Eretmorhipis was a relatively small reptile, with the second specimen IVPP V4070 measuring about 1 m in total body length. It is unique among hupehsuchians in having manual and pedal digits that radiate in a fan-like shape. Like other hupehsuchians, it has three overlapping layers of armor-like osteoderms over its spine, but the osteoderms of the uppermost layer are significantly larger than they are in other hupehsuchians, each spanning the length of four vertebrae.

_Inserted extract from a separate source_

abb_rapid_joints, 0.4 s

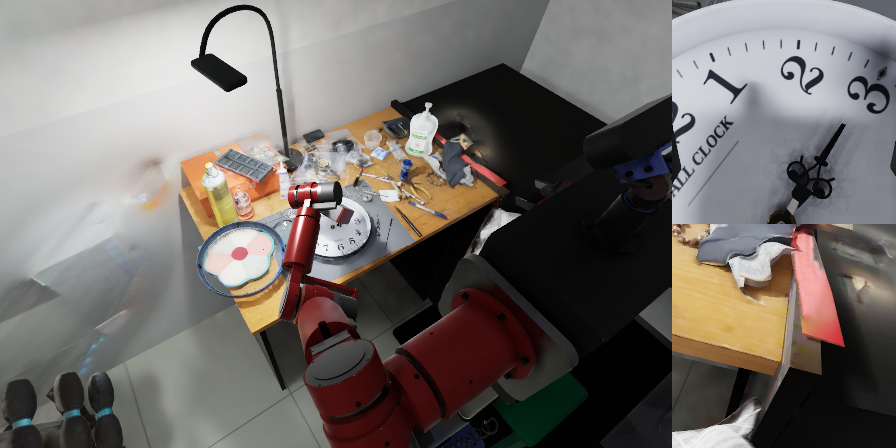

These upper-layer osteoderms are also widely spaced. The torso of Eretmorhipis is elongated and encased in a bony tube formed from thickened ribs and gastralia, similar to the bony tube of the hupehsuchian Parahupehsuchus, but less extensive.

== Discovery ==
The first specimen, discovered in the 1991, was missing a head. The next, more complete, fossils were found in 2015 by Wong Cheng of the Wuhan Center of China Geological Survey.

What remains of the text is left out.